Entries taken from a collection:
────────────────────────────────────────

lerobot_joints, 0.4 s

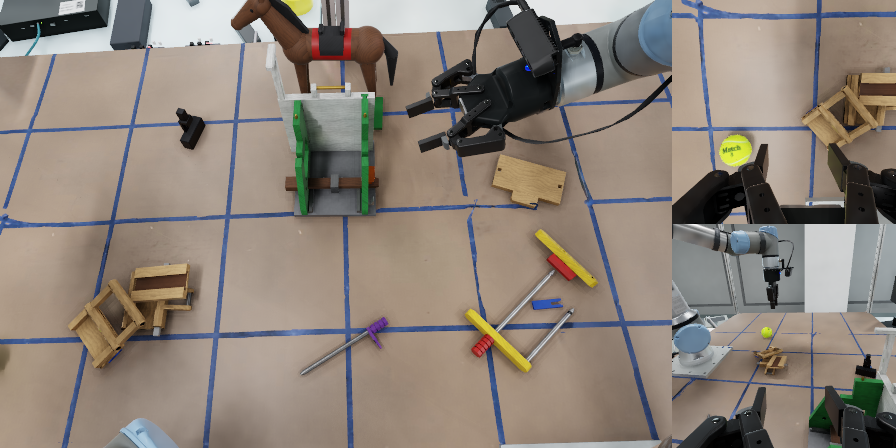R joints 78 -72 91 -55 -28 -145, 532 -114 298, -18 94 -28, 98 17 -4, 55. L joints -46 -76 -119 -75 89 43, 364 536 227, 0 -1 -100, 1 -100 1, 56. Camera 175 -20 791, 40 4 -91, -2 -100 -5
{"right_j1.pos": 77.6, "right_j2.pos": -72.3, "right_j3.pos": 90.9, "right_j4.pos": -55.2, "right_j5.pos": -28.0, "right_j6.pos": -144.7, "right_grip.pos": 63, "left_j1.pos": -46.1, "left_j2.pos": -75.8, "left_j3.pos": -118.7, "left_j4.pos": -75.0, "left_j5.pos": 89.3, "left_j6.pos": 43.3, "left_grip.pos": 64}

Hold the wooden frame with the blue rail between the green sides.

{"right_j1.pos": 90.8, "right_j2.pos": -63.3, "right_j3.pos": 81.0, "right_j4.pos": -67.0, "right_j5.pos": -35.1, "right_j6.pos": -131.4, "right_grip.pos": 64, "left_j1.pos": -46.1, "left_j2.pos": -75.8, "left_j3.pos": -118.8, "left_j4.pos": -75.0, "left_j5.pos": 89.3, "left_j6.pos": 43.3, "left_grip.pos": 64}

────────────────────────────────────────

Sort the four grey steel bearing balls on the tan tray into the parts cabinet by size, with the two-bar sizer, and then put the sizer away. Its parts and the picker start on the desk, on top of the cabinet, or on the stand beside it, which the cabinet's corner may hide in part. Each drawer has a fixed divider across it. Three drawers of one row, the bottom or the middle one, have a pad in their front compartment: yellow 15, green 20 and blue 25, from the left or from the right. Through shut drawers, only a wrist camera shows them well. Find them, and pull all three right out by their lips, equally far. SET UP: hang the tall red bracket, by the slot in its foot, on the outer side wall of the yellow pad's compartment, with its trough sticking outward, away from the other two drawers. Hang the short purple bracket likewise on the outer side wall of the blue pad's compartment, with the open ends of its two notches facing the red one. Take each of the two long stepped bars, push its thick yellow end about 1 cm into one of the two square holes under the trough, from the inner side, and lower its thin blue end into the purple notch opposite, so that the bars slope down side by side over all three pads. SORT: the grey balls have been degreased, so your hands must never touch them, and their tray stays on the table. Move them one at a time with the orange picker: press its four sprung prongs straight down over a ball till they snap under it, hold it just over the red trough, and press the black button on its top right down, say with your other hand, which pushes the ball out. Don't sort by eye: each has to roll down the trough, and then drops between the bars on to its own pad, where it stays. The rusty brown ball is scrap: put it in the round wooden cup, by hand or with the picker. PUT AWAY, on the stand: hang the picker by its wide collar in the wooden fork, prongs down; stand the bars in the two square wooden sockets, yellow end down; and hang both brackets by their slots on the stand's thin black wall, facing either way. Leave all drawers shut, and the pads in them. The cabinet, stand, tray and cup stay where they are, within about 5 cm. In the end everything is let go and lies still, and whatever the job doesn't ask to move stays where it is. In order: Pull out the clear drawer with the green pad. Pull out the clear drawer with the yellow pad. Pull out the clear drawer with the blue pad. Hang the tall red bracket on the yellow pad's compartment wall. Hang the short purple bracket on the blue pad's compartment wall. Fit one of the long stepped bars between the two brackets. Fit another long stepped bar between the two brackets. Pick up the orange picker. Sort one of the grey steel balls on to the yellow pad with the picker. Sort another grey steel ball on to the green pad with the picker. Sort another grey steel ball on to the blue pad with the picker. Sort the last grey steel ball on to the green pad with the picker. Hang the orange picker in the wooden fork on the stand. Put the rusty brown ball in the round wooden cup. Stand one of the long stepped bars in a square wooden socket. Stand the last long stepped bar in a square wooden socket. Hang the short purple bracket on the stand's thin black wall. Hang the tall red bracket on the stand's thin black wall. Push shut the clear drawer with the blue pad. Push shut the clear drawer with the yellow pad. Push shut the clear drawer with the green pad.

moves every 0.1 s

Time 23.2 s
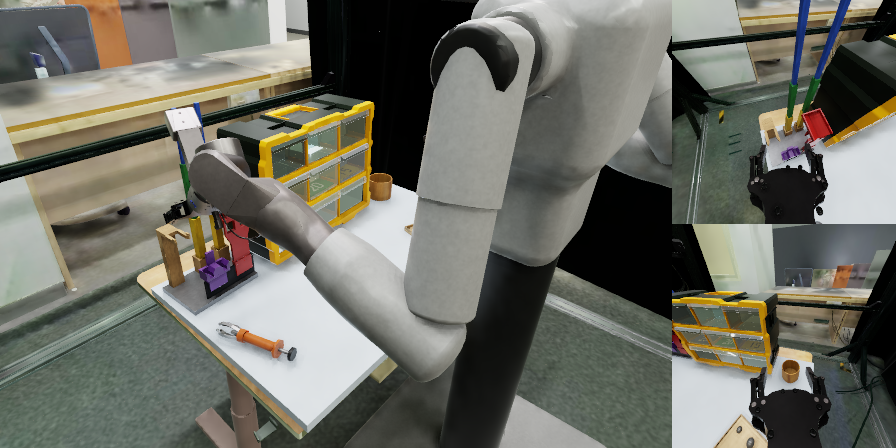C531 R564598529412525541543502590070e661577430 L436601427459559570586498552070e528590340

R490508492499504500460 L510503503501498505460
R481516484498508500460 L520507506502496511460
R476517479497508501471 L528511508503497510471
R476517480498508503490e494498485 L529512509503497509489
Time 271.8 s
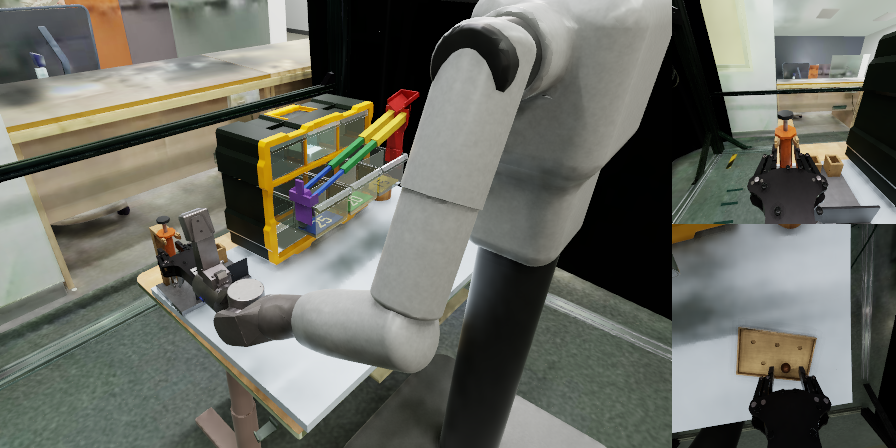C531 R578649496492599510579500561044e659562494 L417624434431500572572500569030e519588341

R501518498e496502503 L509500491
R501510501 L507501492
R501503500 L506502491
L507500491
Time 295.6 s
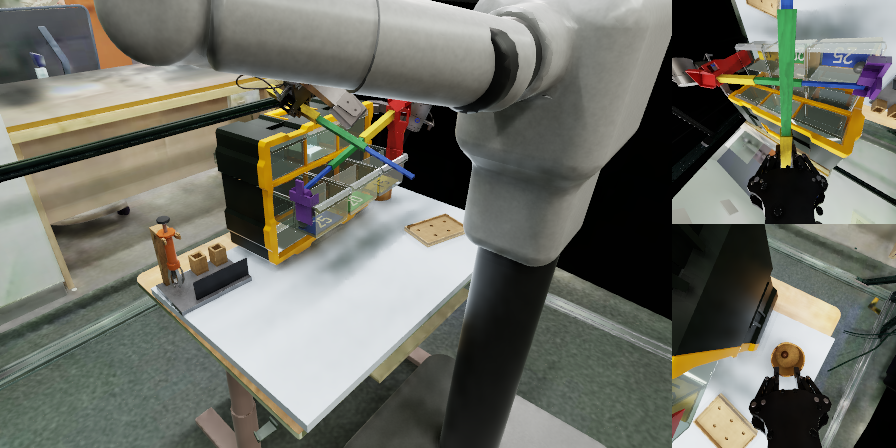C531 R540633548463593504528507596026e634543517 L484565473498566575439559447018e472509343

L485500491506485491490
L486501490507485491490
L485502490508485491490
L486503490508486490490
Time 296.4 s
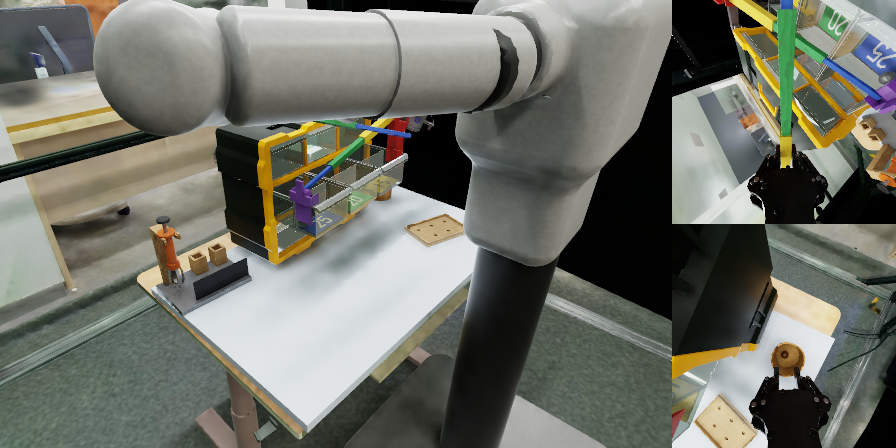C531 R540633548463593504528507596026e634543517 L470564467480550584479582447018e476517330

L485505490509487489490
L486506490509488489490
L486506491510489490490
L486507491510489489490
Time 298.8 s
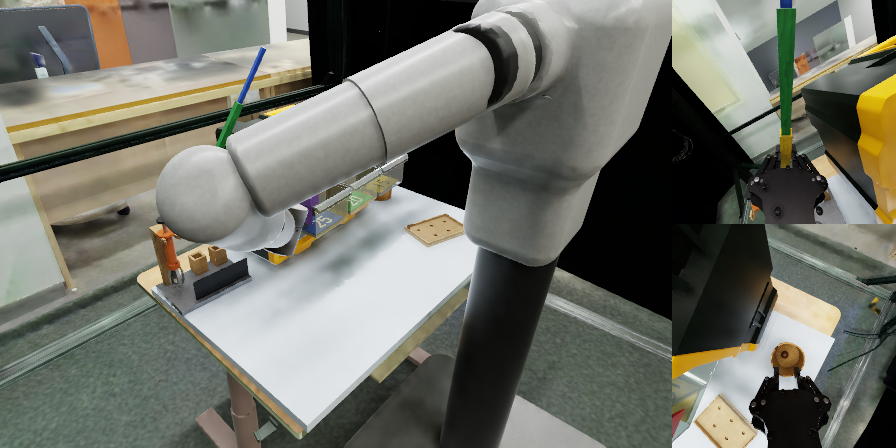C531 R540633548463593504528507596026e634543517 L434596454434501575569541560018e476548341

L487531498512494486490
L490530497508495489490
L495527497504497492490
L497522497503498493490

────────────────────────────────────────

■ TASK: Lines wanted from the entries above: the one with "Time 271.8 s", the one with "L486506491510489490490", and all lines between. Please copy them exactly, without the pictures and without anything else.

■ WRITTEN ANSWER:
Time 271.8 s
C531 R578649496492599510579500561044e659562494 L417624434431500572572500569030e519588341

R501518498e496502503 L509500491
R501510501 L507501492
R501503500 L506502491
L507500491
Time 295.6 s
C531 R540633548463593504528507596026e634543517 L484565473498566575439559447018e472509343

L485500491506485491490
L486501490507485491490
L485502490508485491490
L486503490508486490490
Time 296.4 s
C531 R540633548463593504528507596026e634543517 L470564467480550584479582447018e476517330

L485505490509487489490
L486506490509488489490
L486506491510489490490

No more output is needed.